• Colin Huntley

Heartbreak and Hunger

I sat down to journal this morning, like I always do. I'm a creature of habit. I wake up at 6am, go to the gym, show up at the same coffee shop, and journal at 8am, nearly every single day. I almost feel like I'm comedically regimented to the baristas. Typically, I'm practicing intermittent fasting each morning too, and am generally about 12 hours fasted by the time I get to the coffee shop.

Today, for some reason, I sat down to journal, and I was outrageously hungry. I am never hungry at 8am. But this morning, I was. Attempting to ignore it, I sat down to write. The last month of my life has been quite emotional, and the last week has been the most emotional of the last 4. Sorting out my thoughts is a pretty good way to alleviate emotional pain. It wasn't working this morning. I was sad. No way around it. Heartbroken, and Hungry.

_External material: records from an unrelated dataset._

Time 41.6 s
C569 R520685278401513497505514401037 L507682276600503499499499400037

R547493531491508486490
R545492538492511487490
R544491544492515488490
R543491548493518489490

I remembered watching a YouTube video recently about intermittent fasting, and the science behind it. The narrator eventually started describing the hormone Ghrelin, otherwise known as The Hunger Hormone. Ghrelin is responsible for making you feel hungry. It's the grumbling in your tummy. So when you eat, Ghrelin is then responsible for holding on to what you eat, and converting it to fat storage. But it also stimulates human growth hormone. Human growth hormone breaks down fat, and coverts it to muscle build up.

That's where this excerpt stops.